Происходил Клод из семьи учителя литературы. Отец, выйдя на пенсию, по совету врачей поселился в Арденнах, и Клод стал терять связь с семьей из-за отдаленности от нее и занятости на факультете. Он все больше дружил и откровенничал со своим дядей по материнской линии — с Жан-Полем Мораном, в прошлом известным юристом. Жан-Полю было за семьдесят, лет восемь назад он оставил свои дела и жил в уединении в департаменте Лот и Гаррона, где купил полуразрушенный замок с десятью гектарами окружающего его леса. В Париже, на улице Ришелье, неподалеку от театра «Комеди Франсез», у него была квартира, приобретенная еще в молодости — в эпоху умеренных цен и солидных гонораров за выигранные процессы. Одно время Клод, оставшись в Париже без родителей, снимал комнату рядом с Сорбонной, но дядя настоял, чтобы он поселился у него. «Ты сэкономишь в деньгах, а я буду спокоен, что меня не обворуют», — рассудил он, вручая племяннику ключи от апартаментов и старенькой, повидавшей виды «рено-16»…

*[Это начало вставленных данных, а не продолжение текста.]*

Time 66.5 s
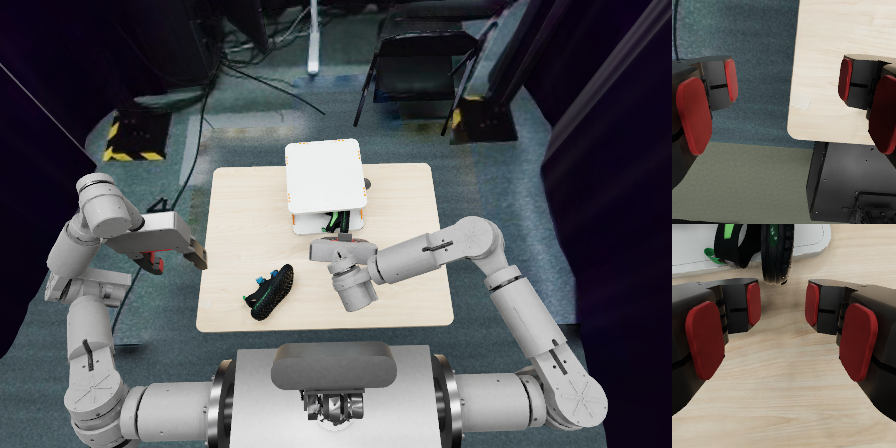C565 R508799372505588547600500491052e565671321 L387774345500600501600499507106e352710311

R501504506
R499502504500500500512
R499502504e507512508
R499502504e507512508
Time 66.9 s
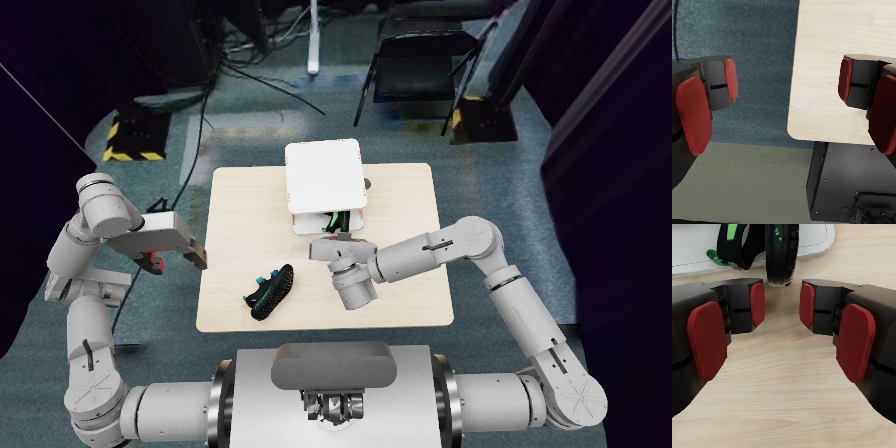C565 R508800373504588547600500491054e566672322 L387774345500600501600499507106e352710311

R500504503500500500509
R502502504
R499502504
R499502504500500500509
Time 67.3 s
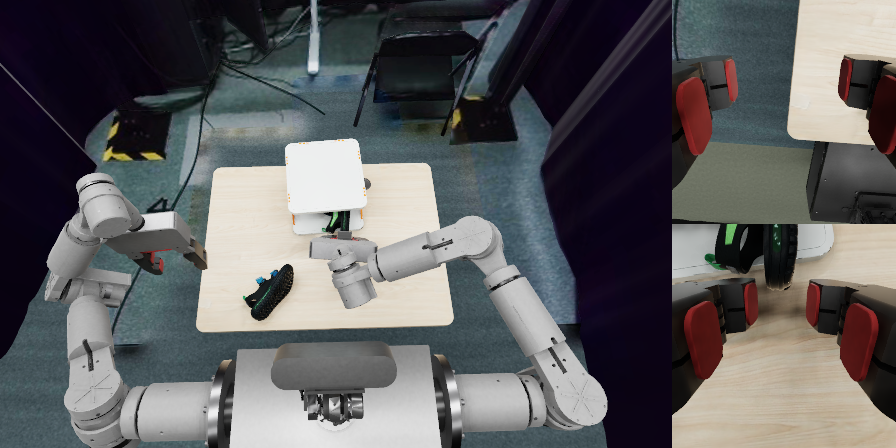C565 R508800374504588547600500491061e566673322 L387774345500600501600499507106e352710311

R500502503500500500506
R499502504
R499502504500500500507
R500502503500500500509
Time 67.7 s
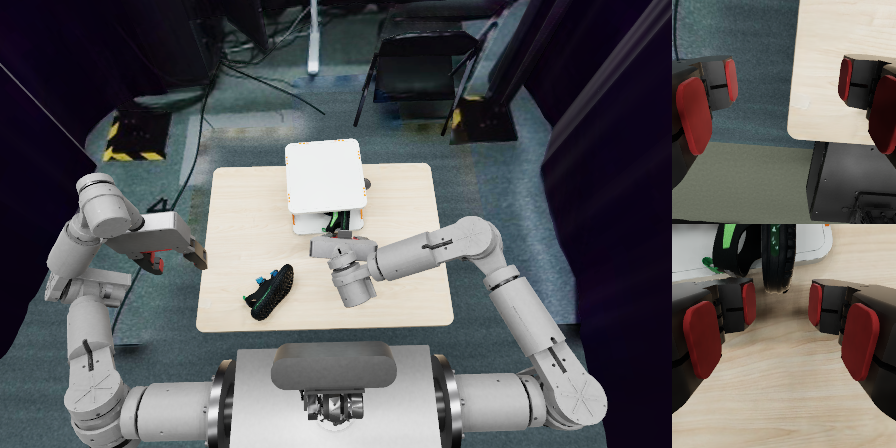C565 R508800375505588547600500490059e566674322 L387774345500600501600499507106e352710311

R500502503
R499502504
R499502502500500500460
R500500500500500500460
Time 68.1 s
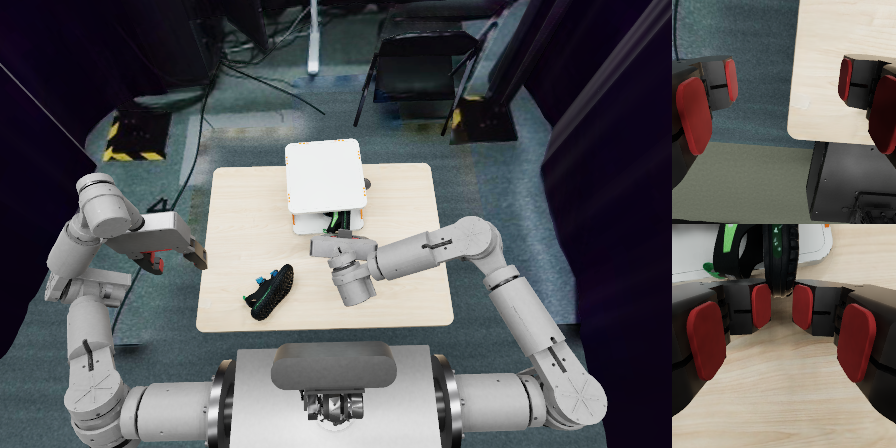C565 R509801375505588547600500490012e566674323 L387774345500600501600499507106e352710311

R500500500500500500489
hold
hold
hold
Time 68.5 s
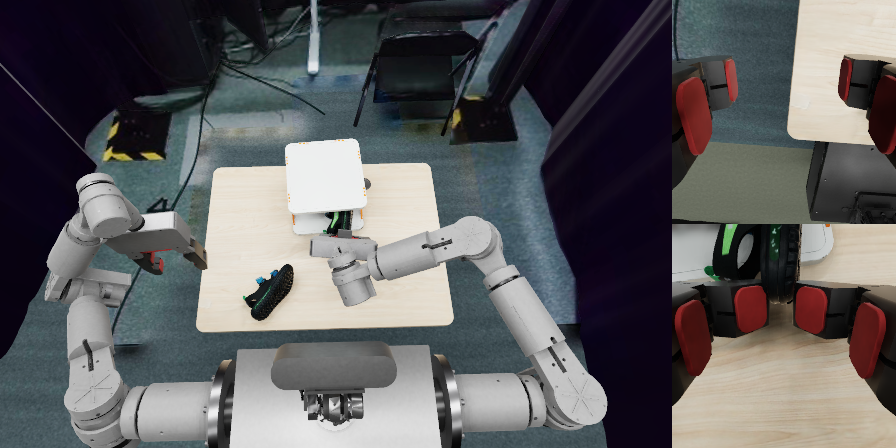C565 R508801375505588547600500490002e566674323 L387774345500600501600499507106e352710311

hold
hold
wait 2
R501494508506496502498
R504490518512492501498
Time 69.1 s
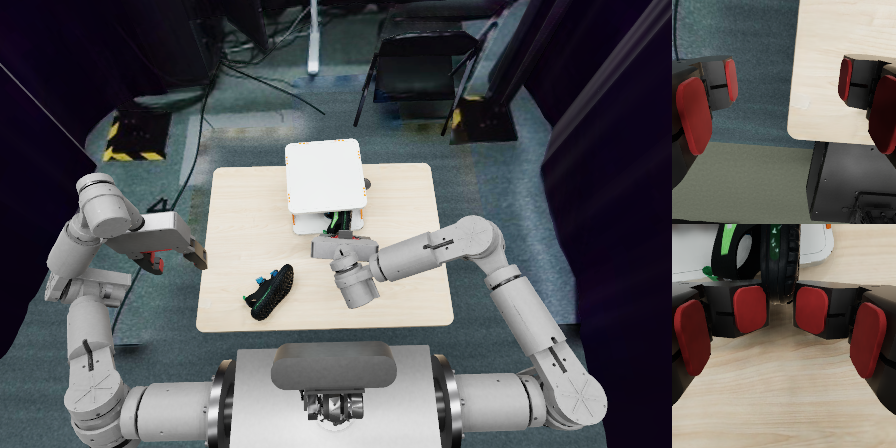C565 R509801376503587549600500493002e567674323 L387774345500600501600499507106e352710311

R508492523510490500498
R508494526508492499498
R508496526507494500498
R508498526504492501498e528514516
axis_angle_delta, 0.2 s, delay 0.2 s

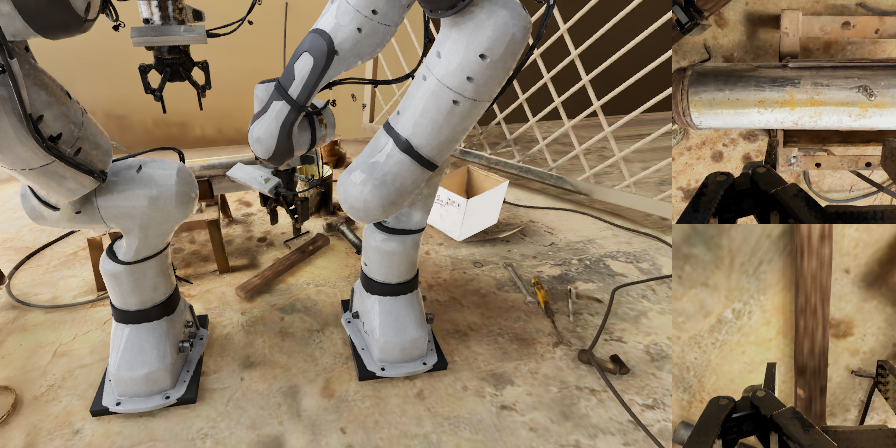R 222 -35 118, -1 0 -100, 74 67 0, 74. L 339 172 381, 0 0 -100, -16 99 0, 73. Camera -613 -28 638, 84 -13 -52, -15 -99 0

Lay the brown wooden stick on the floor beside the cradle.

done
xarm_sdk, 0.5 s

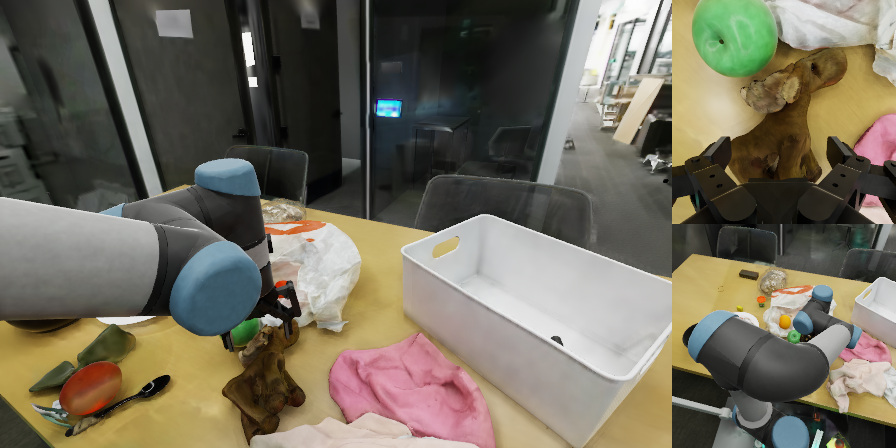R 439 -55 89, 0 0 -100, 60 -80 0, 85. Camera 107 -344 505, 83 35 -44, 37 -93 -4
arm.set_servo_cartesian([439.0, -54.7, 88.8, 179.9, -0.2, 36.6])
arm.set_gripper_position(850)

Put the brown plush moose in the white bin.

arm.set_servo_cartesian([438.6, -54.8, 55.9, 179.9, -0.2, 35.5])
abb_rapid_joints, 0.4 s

— Осторожно, Клод, не спеши. Здесь мы сворачиваем направо и будем ехать сквозь лес по проселочной дороге.
Патриция обняла его за плечи.
— Ты не заблудишься, когда поедешь, обратно? Здесь столько поворотов, в этом лесу Рамбуйе.
— Я уже запоминаю ориентиры. А если и заблужусь, то не насовсем.
— Мы почти приехали, Клод. За этим поворотом мостик, а дальше сразу же будет наш дом.
Миновав мост, Клод остановил машину возле аккуратного домика, крытого бордовой черепицей.
— Зайдешь на чашку кофе?
Клод отказался. Поцеловав Патрицию, развернулся и поехал назад.
Снова миновал мост через ручей, снова крутой поворот, на котором протяжно пропели колеса, и машина нырнула в разукрашенный флажками майской зелени лес. Дорога здесь была неширокой, петляющей, и Клод сбавил скорость.
Красное солнце сквозными лучами просвечивало между ветвями и стволами. И Клода вдруг охватила волна неизъяснимого восторга, бурной беспричинной радости жизни — хотелось громко петь, смеяться от ощущения счастья.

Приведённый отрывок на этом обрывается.